Many Americans have become accustomed to self-service options for online shopping, booking airline tickets, making hotel reservations, and even paying phone and utility bills. In sharp contrast, patient access processes are starting to seem terribly outdated.
“Patients desire similar experiences with their healthcare payment needs,” says Gordon Jaye, vice president of hospital operations at Patient Matters.
Other self-service experiences are known and loved for their simplicity and consistency. Understandably, patients want the same when it comes to registration, physician referrals, scheduling, and bill payment.
“Patients are beginning to wonder why they need to interact with anybody as they perform a full registration and financial clearance,” Jaye says.
Healthcare is notoriously slow to react to change, and self-service is certainly no exception.

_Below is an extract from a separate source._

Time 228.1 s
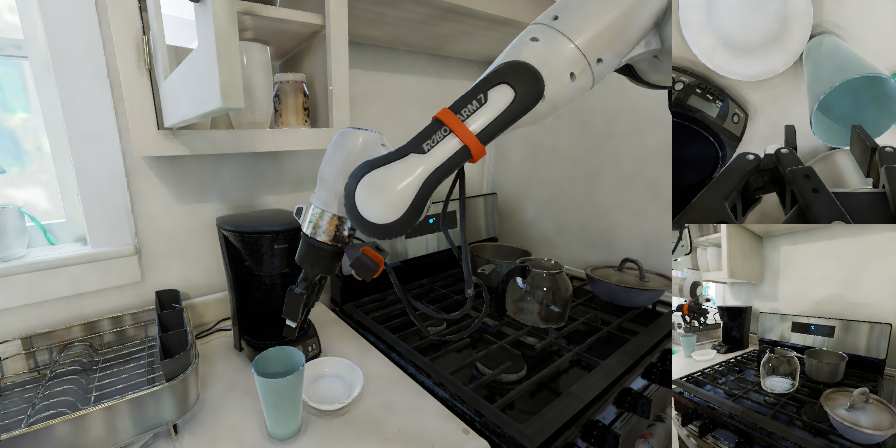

“It can take hospitals time to come around. Self-service is very much in the early stages,” says Jason Considine, senior vice president of patient collections and engagement for Experian Health.

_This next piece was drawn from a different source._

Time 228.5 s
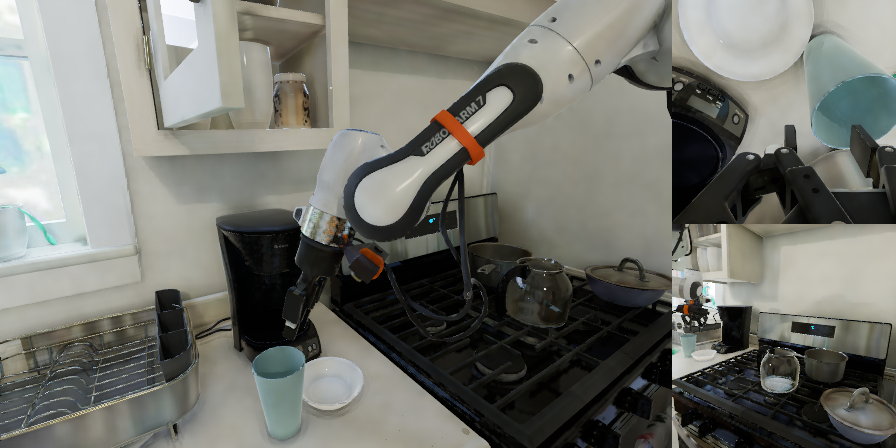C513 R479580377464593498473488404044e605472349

One barrier to self-service is surprisingly simple: Many patient access departments lack permission to communicate with patients via cellphones.
“When we interact with self-service tools elsewhere in our lives, there’s an opt-in process we go through as a consumer,” Considine explains. “Hospitals lack that entry point.”
Most patient access departments are not communicating in any way with patients through phone apps for this very reason.
“Many [apps] have very low use rates, even on their patient payment portals,” Considine notes.
Obtaining consent to communicate through a website or mobile device is an important first step.
“It is a gate that people have to get through,” Considine says. “It’s an investment in building an electronic relationship with the patient.”
Changes in consent policies and the paperwork that patients sign are needed. “Many hospitals, believe it or not, we find, aren’t collecting email addresses or cellphone numbers from patients,” Considine notes. This is because outdated registration systems don’t contain those fields. Therefore, there isn’t any reason for patient access to enter this contact information.
“If you don’t have the data, it’s starting from scratch to build the ability to do this,” Considine says. Unlike retail shopping, healthcare reimbursement is complex, private, and highly personalized.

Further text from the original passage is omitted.